At this time, I'd happily trade the horsepower of my Threadripper system for stability.

bassmadrigal · 03-31-2020, 10:37 AM

Quote:

Originally Posted by asheshambasta

So AMD was decently prompt in responding to my support request but far from helpful. Their fix to this issue is to disable C6 in your BIOS. This is 2020, and a high end processor that costs close to $1000 (at the time of buying), and the vendor advises to disable power management to make a system as expensive behave acceptably.
Needless to say, at this point I'm desperate enough to try anything to make the desktop work decently, so I'll take their advice. But I'm keeping away from AMD for the time being for all new hardware investment for the foreseeable future.

I would highly recommend trying the rcu-nocbs kernel option on your CPU. It has completely solved my lockups for over 2 years. I used to get them every few days or maybe 1-2 weeks max, and since adding it, I've had my computer running for over 90 days before a power outage forced me to shut it down.

With using it, you would add rcu-nocbs=0-15 to your kernel appends (replacing the 15 with the number of simultaneous threads you can handle minus one -- mine is a Ryzen 7 1800x, which is 8c/16t, so mine is 0-15). NOTE: You do need to have a few things enabled in the kernel to use this option, but if you're using Pat's -current kernel or his config from -current, they are already enabled.

Code:

k/kernel-source-4.14.35-noarch-1.txz:  Upgraded.
   RCU_EXPERT n -> y
  +RCU_FANOUT 32
  +RCU_FANOUT_LEAF 16
  +RCU_FAST_NO_HZ y
  +RCU_NOCB_CPU y
  Thanks to alienBOB.

slackerDude · 03-31-2020, 01:19 PM

My Ryzen 1700 (BIOS recent as of 11/2019 or so, IIRC) has been much better recently (MSI B350 Gaming Plus board), but just the other day, tried to run Folding@Home with 16 threads. Ran fine overnight. I came back, turned on the screen, opened a new tab in the browser, read a few things, and poof. Blank screen. This is WITH rcu-nocbs=0-15. However, I don't know if I have all the right kernel defines enabled. No messages of any kind in /var/logs that indicated anything was wrong / detected.

I have an RMAed 1700 (i.e. not the original) because the gcc stress test failed the original. I haven't bothered to run it on this one, but I'm pretty sure they didn't actually properly stress test the one they sent me..

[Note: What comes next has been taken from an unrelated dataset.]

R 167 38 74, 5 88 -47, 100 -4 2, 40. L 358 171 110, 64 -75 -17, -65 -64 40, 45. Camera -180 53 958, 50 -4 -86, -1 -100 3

It's my desktop, so I just refrain from running heavy loads for long periods of time (short compiles of SlackBuilds packages are fine), but no way do I trust this machine 100%. I've wondered if getting a cheap 1600 AF for $85 would solve the problem. I would gladly trade 2 cores/4 threads for 100% stability. Or maybe I should try playing with voltage levels..

This is in contrast to my Q9550 that ran for months without a fan (too much dust stalled the fan - it was a file server) and thermal throttling kept it running at 90-95C for months and I didn't even notice any performance degradation.. Obviously, file server loads were not that high.. I only noticed when I was playing around with lmsensors and decided to try it on my file server box and thought somethings was wrong because it kept reading 90 or 95C.

Mind you, bang-for-buck is CRAZY in favor of AMD right now. Plus, Ryzen 4 seems like it's going to put more hurt onto Intel (Ryzen 4 mobile has some eye-popping numbers!) - hopefully they have worked out all the bugs..

Timothy Miller · 03-31-2020, 01:31 PM

Quote:

Originally Posted by slackerDude

My Ryzen 1700 (BIOS recent as of 11/2019 or so, IIRC) has been much better recently (MSI B350 Gaming Plus board), but just the other day, tried to run Folding@Home with 16 threads. Ran fine overnight. I came back, turned on the screen, opened a new tab in the browser, read a few things, and poof. Blank screen. This is WITH rcu-nocbs=0-15. However, I don't know if I have all the right kernel defines enabled. No messages of any kind in /var/logs that indicated anything was wrong / detected.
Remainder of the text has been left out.